Cândida não se comove. Permanece como uma pedra, como se todas as palavras do Viagente viessem de um país estrangeiro do qual ela desconhecesse a língua. Por isso fica, enquanto ele se afasta no frio da tarde. À sombra da árvore, o ancião observa as cores escorrentes daquele quadro que agora se desmancha. Cândida não o vê; ele era um mendigo que decora a aldeia, mas que não existe enquanto pessoa; um adorno feio na vida bonita do dia-a-dia. O Viagente virou costas e partiu sem verter uma lágrima. Estava por dentro ressequido por uma dor desértica. Lá no fundo, imóvel como o carvalho que lhe servia de consolo, continuava o velho. De carnes gastas pela malícia humana, e por um desespero de impotência, ele estava ali, cínico e céptico. O Viagente saía da aldeia dolorosamente apoiado no seu cajado, passa pelo ancião e trocam um fugaz olhar impotente. Ele segue viagem para longe, para bem longe dali. Afasta-se.
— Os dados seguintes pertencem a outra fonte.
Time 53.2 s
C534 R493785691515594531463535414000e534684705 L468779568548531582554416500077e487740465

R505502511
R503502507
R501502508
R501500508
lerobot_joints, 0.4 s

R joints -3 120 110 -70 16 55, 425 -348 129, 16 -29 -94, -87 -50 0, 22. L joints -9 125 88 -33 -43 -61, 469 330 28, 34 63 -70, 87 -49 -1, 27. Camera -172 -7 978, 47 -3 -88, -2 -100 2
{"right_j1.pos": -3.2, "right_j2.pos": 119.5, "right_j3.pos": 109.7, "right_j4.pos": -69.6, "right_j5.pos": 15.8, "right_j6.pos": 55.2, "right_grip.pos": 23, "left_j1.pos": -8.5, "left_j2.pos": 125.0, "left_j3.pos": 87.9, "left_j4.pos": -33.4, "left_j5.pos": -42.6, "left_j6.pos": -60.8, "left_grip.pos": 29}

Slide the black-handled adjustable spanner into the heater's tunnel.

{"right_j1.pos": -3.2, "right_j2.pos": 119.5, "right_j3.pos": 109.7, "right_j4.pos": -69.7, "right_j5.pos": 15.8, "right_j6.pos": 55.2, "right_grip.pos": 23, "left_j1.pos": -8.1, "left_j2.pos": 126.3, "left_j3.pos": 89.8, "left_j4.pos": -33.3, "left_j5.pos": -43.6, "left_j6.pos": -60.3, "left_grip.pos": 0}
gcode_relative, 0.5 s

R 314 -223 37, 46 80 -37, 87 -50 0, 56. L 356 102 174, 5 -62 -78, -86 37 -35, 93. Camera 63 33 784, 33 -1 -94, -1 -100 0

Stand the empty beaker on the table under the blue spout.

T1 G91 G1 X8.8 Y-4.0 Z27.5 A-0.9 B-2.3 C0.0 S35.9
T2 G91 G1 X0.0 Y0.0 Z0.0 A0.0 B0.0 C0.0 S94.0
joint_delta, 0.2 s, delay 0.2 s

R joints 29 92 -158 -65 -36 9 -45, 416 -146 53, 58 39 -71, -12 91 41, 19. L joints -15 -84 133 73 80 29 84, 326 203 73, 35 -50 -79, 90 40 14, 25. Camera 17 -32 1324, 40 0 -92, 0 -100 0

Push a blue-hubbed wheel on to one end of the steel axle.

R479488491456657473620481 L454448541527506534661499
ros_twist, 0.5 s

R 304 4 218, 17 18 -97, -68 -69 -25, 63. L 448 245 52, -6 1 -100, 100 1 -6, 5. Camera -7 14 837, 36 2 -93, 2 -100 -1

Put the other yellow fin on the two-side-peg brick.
Cândida está parada, estanque no seu ser como uma inevitabilidade. Por momentos, o ancião viu-se projectado naquele homem que agora partia da aldeia amputado dos seus haveres, mas que levava nas suas mãos a gema da essência humana. Mas o ancião quer correr, quer alcançar o Viagente para lhe dizer… para lhe dizer “Tu podes fazer! Tu ainda acreditas, nunca deixes de acreditar! Esta aldeia, a minha aldeia já teve terras férteis e homens que as cultivavam, já teve crianças e país que as ensinavam…” E o Viagente vai… O ancião lançava o olhar para o alcançar, corria parado por baixo do carvalho, numa perseguição impossível. “Tu podes fazer! Podes fazer o que nunca fui capaz. Estes homens… esta criança… ainda há esperança! Fica… fica para lhes mostrar que a humanidade é imperfeita, mas vale a pena. Fica para lhes dizer que… que o egoísmo é o princípio da decadência! Fica, porque esta aldeia pode ser bela se cá morar um homem que sinta o sopro vertical do h como um vento que o faz viver.”

Nessa tarde que impertinentemente se mostrava húmida, o ancião relembrava os efeitos abrasivos que o viver lhe trouxera. Também ele um dia pensou que seria possível levar nas mãos um sorriso ternamente infantil e cheio. Porém, carregou um fardo, um fardo de inóspita vitalidade, que o homem tem no íntimo da sua imperfeição. E desacreditou: não mais tornou a ver nas pessoas a beleza, porque nunca a tiveram; não mais sentiu o afago de uma mulher, porque aqueles braços feminis o empurraram para a escuridão de um abismo… Buscou para sempre a sabedoria e a força na solidão daquele carvalho que fincara as suas raízes numa terra defeituosa. Viu-se a um espelho interior… o ancião via-se no Viagente como fora, mas que desistira de o ser.

Mas o Viagente vai. E segue, e anda, passo após passo, ofegando pelo caminho que tarda em vir, pois sabe que a beleza que um dia o velho negou está agora ali, dentro das suas mãos. Brilhante mas cristalinamente opaca, a gema que leva é toscamente bela: é essência de um homem bom, que todos os dias se faz na esperança de um sono interior.

Na distância do horizonte, avança um corcovado, fincando no chão a força do seu cajado; para trás fica rasgada na poeira a sombra de um homem erguido.